However, we've been trying to get away from overfitting compliance tests to the specific behaviors of the reference server. This test is specifically crafted to the known behavior of the reference server, and as such belongs in the reference server's suite of tests, not here.

— You are receiving this because you are subscribed to this thread. Reply to this email directly or view it on GitHub*

david4096 commented 8 years ago

@macieksmuga understandable, fortunately we still have the other test in place and are failing appropriately. I asked for this test to be added since it covers what I believe to be a very common use case: "all the reads in a BAM". We won't forget that we're still under-implementing.
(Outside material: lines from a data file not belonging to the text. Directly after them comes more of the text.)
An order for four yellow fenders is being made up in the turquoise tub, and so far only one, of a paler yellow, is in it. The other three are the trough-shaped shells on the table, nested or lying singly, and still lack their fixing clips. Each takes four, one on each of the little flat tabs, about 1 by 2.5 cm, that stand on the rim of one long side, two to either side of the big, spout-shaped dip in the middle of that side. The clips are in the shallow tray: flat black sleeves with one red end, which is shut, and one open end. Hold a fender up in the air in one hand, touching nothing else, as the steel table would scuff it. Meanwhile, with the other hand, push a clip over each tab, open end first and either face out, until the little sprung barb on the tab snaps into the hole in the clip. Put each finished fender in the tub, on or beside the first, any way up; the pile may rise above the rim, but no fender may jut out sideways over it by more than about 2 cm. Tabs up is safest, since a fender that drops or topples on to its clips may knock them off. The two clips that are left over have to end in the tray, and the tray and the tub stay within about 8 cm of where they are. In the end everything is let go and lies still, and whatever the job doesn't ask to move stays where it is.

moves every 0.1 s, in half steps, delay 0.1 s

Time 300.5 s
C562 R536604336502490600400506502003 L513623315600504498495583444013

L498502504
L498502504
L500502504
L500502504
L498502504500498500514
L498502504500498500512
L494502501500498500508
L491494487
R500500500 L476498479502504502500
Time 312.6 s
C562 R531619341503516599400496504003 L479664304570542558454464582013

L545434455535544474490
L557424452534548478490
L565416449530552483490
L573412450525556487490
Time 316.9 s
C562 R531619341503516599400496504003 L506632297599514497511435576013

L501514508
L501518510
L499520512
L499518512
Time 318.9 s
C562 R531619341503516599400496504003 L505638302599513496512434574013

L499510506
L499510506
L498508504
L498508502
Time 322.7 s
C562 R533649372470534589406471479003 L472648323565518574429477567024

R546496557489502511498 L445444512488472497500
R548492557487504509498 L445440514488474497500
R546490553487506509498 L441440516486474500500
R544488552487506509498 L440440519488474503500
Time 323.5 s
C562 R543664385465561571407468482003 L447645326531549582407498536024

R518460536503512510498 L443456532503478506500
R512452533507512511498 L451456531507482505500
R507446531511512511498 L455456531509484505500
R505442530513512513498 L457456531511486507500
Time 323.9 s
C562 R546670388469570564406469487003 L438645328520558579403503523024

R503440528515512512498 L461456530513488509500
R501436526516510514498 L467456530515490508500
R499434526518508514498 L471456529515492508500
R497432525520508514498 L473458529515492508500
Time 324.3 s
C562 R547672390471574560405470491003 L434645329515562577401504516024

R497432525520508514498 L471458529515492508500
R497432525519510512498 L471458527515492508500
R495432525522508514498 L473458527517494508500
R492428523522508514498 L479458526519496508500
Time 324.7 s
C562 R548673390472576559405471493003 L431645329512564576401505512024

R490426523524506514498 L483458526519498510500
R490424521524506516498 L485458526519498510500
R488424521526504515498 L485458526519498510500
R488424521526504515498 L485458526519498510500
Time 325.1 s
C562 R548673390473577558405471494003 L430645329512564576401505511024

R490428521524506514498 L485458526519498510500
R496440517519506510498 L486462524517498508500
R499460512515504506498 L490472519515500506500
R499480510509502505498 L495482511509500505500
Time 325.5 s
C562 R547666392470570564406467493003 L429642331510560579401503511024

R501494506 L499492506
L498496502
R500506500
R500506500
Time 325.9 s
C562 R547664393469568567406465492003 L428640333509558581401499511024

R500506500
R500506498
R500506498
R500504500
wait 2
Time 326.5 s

@dcolligan you could consider using list comprehension as opposed to a for-loop with something like this:

        final List<String> readGroupIds = readGroups
                .stream()
                .map(a -> a.getId())
                .collect(Collectors.toList());

I would like it if the comment stated this is for the "all the reads in a readgroupset" use case. "multiple read groups" is confusing and suggests that it might be testing some other case, like a subset of readgroups from a readgroupset. "Verifies that a request for all the readGroupIds in a Read Group Set returns only alignments with those readgroupIds." You might also improve the test by verifying some other fields of the alignment are well formed. +1

macieksmuga commented 8 years ago

After talking it over with folks, +1 once @david4096's suggestions are incorporated (list comprehension and revised documentation).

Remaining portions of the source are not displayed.